Figure 5. H5 ImmTAAI localizes at the target cell–T cell interface and inhibits proximal TCR signaling.

(A) Schematic of the cell assay used to visualize H5 ImmTAAI localization. (B) Phase contrast and confocal fluorescence images of H5 ImmTAAI localization on ECN90 β cell target cells cocultured with either PD-1⁺ or PD-1^– Jurkat cells. Upper panel: phase contrast. Lower panel: fluorescence images, a white arrow indicates ImmTAAI accumulation (representative images from 3 independent studies).
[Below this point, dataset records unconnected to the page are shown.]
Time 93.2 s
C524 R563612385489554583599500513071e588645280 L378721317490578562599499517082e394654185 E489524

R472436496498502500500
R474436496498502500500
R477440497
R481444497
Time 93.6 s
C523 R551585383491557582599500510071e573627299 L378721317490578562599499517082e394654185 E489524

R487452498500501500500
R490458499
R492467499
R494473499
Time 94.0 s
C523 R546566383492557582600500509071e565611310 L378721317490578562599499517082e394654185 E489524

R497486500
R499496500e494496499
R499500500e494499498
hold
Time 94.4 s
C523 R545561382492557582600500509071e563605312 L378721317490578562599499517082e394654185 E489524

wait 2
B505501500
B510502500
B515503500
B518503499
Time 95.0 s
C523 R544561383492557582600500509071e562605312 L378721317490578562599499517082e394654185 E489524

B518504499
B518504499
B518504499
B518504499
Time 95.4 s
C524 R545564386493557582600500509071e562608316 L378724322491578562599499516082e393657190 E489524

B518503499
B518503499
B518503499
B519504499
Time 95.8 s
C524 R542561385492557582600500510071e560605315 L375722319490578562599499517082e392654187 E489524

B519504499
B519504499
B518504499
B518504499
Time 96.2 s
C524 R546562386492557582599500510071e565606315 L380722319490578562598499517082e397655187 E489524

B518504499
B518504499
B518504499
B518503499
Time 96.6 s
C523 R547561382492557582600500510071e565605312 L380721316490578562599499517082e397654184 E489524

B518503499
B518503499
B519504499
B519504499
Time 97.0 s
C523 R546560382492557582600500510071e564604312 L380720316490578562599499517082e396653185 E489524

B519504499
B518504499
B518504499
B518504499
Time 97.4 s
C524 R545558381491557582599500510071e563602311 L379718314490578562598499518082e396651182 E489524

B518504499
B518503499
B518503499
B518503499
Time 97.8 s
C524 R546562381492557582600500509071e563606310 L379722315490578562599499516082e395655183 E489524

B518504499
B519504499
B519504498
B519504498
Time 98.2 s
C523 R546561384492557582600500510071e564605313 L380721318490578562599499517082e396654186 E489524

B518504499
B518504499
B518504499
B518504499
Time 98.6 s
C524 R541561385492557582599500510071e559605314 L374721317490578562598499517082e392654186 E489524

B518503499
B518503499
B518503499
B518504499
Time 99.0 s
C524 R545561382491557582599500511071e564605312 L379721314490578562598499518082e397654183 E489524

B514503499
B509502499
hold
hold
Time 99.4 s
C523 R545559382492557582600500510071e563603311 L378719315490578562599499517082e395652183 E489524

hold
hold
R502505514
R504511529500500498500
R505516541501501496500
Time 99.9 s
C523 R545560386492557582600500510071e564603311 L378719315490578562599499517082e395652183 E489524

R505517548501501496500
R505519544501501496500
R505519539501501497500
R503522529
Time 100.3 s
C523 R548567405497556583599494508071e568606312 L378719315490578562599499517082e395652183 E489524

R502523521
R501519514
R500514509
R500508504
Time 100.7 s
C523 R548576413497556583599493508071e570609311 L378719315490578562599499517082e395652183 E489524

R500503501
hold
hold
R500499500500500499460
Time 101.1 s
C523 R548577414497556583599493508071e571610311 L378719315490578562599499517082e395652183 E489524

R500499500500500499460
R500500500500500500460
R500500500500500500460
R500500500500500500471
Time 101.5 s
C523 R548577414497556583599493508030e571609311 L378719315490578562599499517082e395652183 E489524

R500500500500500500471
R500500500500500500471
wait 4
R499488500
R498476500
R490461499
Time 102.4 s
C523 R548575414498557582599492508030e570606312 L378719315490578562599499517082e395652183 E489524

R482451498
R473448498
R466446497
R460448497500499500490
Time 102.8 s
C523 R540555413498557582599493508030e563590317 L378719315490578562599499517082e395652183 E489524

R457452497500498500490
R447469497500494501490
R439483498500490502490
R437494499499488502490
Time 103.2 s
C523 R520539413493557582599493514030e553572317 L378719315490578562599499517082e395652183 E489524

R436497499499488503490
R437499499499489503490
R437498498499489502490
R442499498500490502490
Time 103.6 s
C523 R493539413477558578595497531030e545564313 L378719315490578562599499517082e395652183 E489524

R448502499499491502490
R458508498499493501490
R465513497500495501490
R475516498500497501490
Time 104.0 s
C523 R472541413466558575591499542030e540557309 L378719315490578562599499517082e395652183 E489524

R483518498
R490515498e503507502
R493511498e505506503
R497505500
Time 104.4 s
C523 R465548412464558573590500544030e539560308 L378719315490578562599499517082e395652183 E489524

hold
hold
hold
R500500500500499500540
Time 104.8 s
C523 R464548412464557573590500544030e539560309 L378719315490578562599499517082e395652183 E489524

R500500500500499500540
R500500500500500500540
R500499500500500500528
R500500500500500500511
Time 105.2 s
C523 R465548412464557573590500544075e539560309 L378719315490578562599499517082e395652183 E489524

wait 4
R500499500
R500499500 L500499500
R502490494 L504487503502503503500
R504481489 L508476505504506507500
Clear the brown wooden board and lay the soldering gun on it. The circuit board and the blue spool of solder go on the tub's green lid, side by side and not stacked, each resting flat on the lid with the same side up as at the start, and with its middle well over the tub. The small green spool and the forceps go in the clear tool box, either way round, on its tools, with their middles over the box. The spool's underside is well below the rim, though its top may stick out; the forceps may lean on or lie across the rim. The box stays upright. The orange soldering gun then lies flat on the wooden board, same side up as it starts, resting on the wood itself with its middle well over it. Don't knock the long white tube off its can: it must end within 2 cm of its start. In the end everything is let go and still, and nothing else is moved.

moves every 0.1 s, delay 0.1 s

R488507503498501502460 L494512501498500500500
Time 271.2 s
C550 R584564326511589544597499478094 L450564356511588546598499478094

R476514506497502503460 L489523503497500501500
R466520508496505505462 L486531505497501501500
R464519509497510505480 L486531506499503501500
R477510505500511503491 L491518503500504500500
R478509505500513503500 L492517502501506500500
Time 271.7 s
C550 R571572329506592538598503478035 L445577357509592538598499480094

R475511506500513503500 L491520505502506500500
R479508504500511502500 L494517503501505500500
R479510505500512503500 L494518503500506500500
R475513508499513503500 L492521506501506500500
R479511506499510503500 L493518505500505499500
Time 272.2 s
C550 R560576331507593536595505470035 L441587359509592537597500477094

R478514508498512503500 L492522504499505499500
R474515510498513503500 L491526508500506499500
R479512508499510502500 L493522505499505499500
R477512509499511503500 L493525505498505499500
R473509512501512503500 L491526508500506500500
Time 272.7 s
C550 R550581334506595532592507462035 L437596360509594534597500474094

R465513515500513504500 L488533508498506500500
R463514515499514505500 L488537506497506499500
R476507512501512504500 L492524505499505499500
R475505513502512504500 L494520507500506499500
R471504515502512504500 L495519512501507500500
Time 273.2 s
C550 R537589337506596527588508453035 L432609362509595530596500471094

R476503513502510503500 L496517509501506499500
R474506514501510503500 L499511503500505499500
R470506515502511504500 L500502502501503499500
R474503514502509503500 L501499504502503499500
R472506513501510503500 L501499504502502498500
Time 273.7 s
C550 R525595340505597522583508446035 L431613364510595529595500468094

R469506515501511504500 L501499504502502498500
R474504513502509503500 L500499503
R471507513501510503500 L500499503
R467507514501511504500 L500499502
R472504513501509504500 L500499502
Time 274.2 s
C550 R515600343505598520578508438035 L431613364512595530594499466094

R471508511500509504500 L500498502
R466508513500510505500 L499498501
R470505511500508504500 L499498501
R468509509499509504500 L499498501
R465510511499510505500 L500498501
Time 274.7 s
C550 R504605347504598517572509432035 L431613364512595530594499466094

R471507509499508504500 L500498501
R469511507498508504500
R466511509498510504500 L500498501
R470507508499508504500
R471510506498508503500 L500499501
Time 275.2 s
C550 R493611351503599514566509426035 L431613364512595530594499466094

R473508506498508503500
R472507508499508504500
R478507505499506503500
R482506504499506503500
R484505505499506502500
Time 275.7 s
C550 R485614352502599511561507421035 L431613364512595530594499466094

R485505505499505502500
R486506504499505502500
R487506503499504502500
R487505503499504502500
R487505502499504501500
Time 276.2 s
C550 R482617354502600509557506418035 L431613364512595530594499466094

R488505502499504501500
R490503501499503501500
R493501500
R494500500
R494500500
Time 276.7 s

Total original magnification, ×100. (C) The numbers of ECN90 β cell: Jurkat conjugates with ImmTAAI accumulation (white arrow) were counted and plotted as a percentage of the total number of cell conjugates (n = 100 conjugates for conditions using Jurkat Mel5 PD-1 cells and n = 96 for Jurkat Mel5 cells, plotted as mean data from 3 independent studies). (D) Jurkat Mel5 PD-1 cells were stimulated with Melan-A–pulsed ECN90 or ECN90 PD-L1 cells for the indicated times. Whole cell lysates for each condition and time point were resolved by SDS-PAGE, transferred to PVDF membranes, and probed by Western blotting for phospho–SLP-76 (pSLP-76), total SLP-76 (SLP-76), phospho-PLCγ (pPLCγ), total PLCγ (PLCγ), phospho–ZAP-70 (pZAP-70), and total ZAP-70 (representative blots from 3 independent experiments). (E) Jurkat Mel5 PD-1 cells were stimulated with Melan-A–pulsed ECN90 cells, in the presence or absence of H5 ImmTAAI, and Western blots were performed as above (representative blots from 3 independent experiments).

Figure 6. PD-1 antibody ImmTAAI molecules bound to antigen-presenting cells inhibit primary human CD4⁺ T cells.

(A) PD-1 agonist ImmTAAI binding to Raji-A2 target cells was analyzed by flow cytometry (n = 2 and representative of 3 independent experiments). (B and C) PD-1 agonist ImmTAAI titrations were preincubated for 1 hour with PPI_15–24 peptide–pulsed or nonpulsed SEB-loaded Raji-A2 cells. Preactivated T cells were added to the Raji-A2 cells and incubated for 48 hours. Supernatants were collected and IL-2 levels measured by ELISA. Dose response curves plotted to obtain IC₅₀ values and relative inhibition of IL-2 release at 100 nM ImmTAAI was plotted for pulsed (+ PPI_15–24) versus nonpulsed target cells (n = 3 and representative of 3 independent experiments). Data are plotted as mean ± SD and were compared by 2-way ANOVA with repeated measures and Tukey’s or Sidak’s multiple-comparison test. **P ≤ 0.01, ***P ≤ 0.001, ****P ≤ 0.0001.

Figure 7. PD-1 antibody ImmTAAI molecules inhibit autoreactive human CD8⁺ T cells and protect target cells from T cell killing.

(A) Schematic of the EndoC-β Red cell–CD8⁺ T cell clone killing assay. (B and D) PPI_6–14-HLA-A2-specific autoreactive T cell clones 4b (B) or 12b (D) were added to EndoC-β Red cells in the presence of PPI antibody or gp100 PD-1 antibody ImmTAAI titrations or TCR only controls. PD-L1–transduced EndoC-β Red target cells with or without anti–PD-L1 blocking antibody were used as additional controls. For each sample EndoC-β Red target cell number, relative to cells at (t = 0) was measured over time by imaging and growth curves generated. AUC was calculated for each curve and EC₅₀ data generated by plotting AUC over ImmTAAI concentration (representative data from 3 independent experiments). (C and E) Supernatants were collected from the killing assays at 24 hours. IFN-γ levels were measured by MSD ELISA, and dose-response curves were plotted to generate EC₅₀ values. Nonstimulated T cells alone were assessed as additional controls (n = 2, data are plotted as mean ± SD and representative of 3 independent experiments).